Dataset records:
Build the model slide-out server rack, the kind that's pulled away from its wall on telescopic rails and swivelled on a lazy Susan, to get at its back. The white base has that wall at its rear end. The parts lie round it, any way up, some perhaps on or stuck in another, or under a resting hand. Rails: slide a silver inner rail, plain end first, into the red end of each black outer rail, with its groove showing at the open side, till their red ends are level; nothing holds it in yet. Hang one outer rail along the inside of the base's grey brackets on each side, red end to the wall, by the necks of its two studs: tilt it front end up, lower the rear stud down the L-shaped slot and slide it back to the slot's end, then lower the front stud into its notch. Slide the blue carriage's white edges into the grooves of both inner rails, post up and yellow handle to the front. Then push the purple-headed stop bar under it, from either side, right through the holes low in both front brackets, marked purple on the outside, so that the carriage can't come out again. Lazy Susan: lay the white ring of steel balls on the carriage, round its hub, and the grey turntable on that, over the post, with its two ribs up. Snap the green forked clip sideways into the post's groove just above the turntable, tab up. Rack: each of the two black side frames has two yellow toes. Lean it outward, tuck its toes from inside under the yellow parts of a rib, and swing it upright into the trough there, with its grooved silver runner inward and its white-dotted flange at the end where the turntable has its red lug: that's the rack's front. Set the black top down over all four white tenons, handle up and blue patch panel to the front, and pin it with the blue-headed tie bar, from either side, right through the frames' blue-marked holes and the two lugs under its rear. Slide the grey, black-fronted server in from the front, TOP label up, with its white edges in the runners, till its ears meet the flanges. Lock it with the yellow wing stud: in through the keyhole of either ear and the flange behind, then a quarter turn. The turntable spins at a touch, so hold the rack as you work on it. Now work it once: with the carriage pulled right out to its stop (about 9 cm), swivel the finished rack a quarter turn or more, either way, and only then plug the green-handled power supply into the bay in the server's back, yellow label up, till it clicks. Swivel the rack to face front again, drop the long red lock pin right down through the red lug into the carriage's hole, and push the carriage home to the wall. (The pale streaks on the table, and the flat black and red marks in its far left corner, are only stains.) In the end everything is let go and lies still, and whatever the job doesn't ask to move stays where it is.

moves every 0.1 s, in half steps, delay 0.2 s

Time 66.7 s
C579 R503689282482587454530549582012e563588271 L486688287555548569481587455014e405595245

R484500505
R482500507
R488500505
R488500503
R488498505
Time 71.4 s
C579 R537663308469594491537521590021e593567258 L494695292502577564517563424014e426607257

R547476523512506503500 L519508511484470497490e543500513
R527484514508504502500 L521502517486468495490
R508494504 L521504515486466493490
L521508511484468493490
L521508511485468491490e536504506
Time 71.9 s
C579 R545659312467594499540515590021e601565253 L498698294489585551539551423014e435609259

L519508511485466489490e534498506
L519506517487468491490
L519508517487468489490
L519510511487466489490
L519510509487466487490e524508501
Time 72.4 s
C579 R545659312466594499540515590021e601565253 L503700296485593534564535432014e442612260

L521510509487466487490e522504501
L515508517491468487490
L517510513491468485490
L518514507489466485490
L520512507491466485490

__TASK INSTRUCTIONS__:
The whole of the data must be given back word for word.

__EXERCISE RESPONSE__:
Build the model slide-out server rack, the kind that's pulled away from its wall on telescopic rails and swivelled on a lazy Susan, to get at its back. The white base has that wall at its rear end. The parts lie round it, any way up, some perhaps on or stuck in another, or under a resting hand. Rails: slide a silver inner rail, plain end first, into the red end of each black outer rail, with its groove showing at the open side, till their red ends are level; nothing holds it in yet. Hang one outer rail along the inside of the base's grey brackets on each side, red end to the wall, by the necks of its two studs: tilt it front end up, lower the rear stud down the L-shaped slot and slide it back to the slot's end, then lower the front stud into its notch. Slide the blue carriage's white edges into the grooves of both inner rails, post up and yellow handle to the front. Then push the purple-headed stop bar under it, from either side, right through the holes low in both front brackets, marked purple on the outside, so that the carriage can't come out again. Lazy Susan: lay the white ring of steel balls on the carriage, round its hub, and the grey turntable on that, over the post, with its two ribs up. Snap the green forked clip sideways into the post's groove just above the turntable, tab up. Rack: each of the two black side frames has two yellow toes. Lean it outward, tuck its toes from inside under the yellow parts of a rib, and swing it upright into the trough there, with its grooved silver runner inward and its white-dotted flange at the end where the turntable has its red lug: that's the rack's front. Set the black top down over all four white tenons, handle up and blue patch panel to the front, and pin it with the blue-headed tie bar, from either side, right through the frames' blue-marked holes and the two lugs under its rear. Slide the grey, black-fronted server in from the front, TOP label up, with its white edges in the runners, till its ears meet the flanges. Lock it with the yellow wing stud: in through the keyhole of either ear and the flange behind, then a quarter turn. The turntable spins at a touch, so hold the rack as you work on it. Now work it once: with the carriage pulled right out to its stop (about 9 cm), swivel the finished rack a quarter turn or more, either way, and only then plug the green-handled power supply into the bay in the server's back, yellow label up, till it clicks. Swivel the rack to face front again, drop the long red lock pin right down through the red lug into the carriage's hole, and push the carriage home to the wall. (The pale streaks on the table, and the flat black and red marks in its far left corner, are only stains.) In the end everything is let go and lies still, and whatever the job doesn't ask to move stays where it is.

moves every 0.1 s, in half steps, delay 0.2 s

Time 66.7 s
C579 R503689282482587454530549582012e563588271 L486688287555548569481587455014e405595245

R484500505
R482500507
R488500505
R488500503
R488498505
Time 71.4 s
C579 R537663308469594491537521590021e593567258 L494695292502577564517563424014e426607257

R547476523512506503500 L519508511484470497490e543500513
R527484514508504502500 L521502517486468495490
R508494504 L521504515486466493490
L521508511484468493490
L521508511485468491490e536504506
Time 71.9 s
C579 R545659312467594499540515590021e601565253 L498698294489585551539551423014e435609259

L519508511485466489490e534498506
L519506517487468491490
L519508517487468489490
L519510511487466489490
L519510509487466487490e524508501
Time 72.4 s
C579 R545659312466594499540515590021e601565253 L503700296485593534564535432014e442612260

L521510509487466487490e522504501
L515508517491468487490
L517510513491468485490
L518514507489466485490
L520512507491466485490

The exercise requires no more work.